Hm. I'm a little confused by that, actually. Exactly what was the path
to the files you changed, and do you have before-and-after comparisons
on the content and metadata?
I didn't remember exactly the process I have made so I have just retried
today. Here is my process. I have a healthy cluster with 3 nodes (Ubuntu
Trusty) and I have ceph Hammer (version 0.94.3). I have mounted cephfs on
/mnt on one of the nodes.

~# cat /mnt/file.txt # yes it's a little file. ;)
123456

~# ls -i /mnt/file.txt
1099511627776 /mnt/file.txt

~# printf "%x\n" 1099511627776
10000000000

~# rados -p data ls - | grep 10000000000
10000000000.00000000

I have the name of the object mapped to my "file.txt".

~# ceph osd map data 10000000000.00000000
osdmap e76 pool 'data' (3) object '10000000000.00000000' -> pg 3.f0b56f30 (3.30) -> up ([1,2], p1) acting ([1,2], p1)

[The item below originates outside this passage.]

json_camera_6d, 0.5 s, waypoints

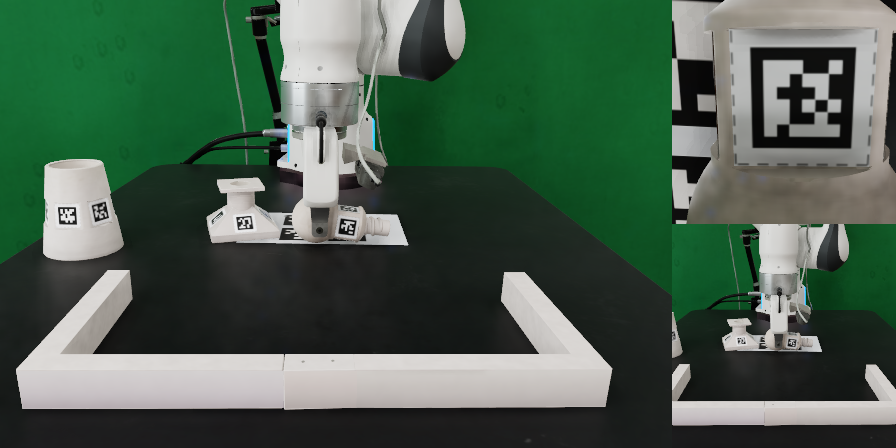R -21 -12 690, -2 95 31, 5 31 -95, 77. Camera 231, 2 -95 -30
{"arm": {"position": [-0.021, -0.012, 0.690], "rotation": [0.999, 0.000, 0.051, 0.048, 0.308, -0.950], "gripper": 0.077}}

So my object is in the primary OSD OSD-1 and in the secondary OSD OSD-2.
So I open a terminal in the node which hosts the primary OSD OSD-1 and
then:

~# cat /var/lib/ceph/osd/ceph-1/current/3.30_head/10000000000.00000000__head_F0B56F30__3
123456

~# ll /var/lib/ceph/osd/ceph-1/current/3.30_head/10000000000.00000000__head_F0B56F30__3
-rw-r--r-- 1 root root 7 Oct 15 03:46 /var/lib/ceph/osd/ceph-1/current/3.30_head/10000000000.00000000__head_F0B56F30__3

Now, I change the content with this script called "change_content.sh" to
preserve the mtime after the change:

-----------------------------
#!/bin/sh

f="$1"
f_tmp="${f}.tmp"
content="$2"
cp --preserve=all "$f" "$f_tmp"
echo "$content" >"$f"
touch -r "$f_tmp" "$f" # to restore the mtime after the change
rm "$f_tmp"
-----------------------------

So, let's go, I replace the content by a new content with exactly
the same size (ie "ABCDEF" in this example):

~# ./change_content.sh /var/lib/ceph/osd/ceph-1/current/3.30_head/10000000000.00000000__head_F0B56F30__3 ABCDEF

~# cat /var/lib/ceph/osd/ceph-1/current/3.30_head/10000000000.00000000__head_F0B56F30__3
ABCDEF

~# ll /var/lib/ceph/osd/ceph-1/current/3.30_head/10000000000.00000000__head_F0B56F30__3
-rw-r--r-- 1 root root 7 Oct 15 03:46 /var/lib/ceph/osd/ceph-1/current/3.30_head/10000000000.00000000__head_F0B56F30__3

Now, the secondary OSD contains the good version of the object and
the primary a bad version. Now, I launch a "ceph pg repair":

~# ceph pg repair 3.30
instructing pg 3.30 on osd.1 to repair

# I'm in the primary OSD and the file below has been repaired correctly.
~# cat /var/lib/ceph/osd/ceph-1/current/3.30_head/10000000000.00000000__head_F0B56F30__3
123456

As you can see, the repair command has worked well.
Maybe my little is too trivial?
Hmm, maybe David has some idea.

As of the Hammer release, a replicated object that is written sequentially maintains a CRC of the entire object. This no I/O cost CRC is saved with other object information like size and mtime. So in your test the bad replica is identified by comparing the CRC of what is read off of disk with the value in the object info.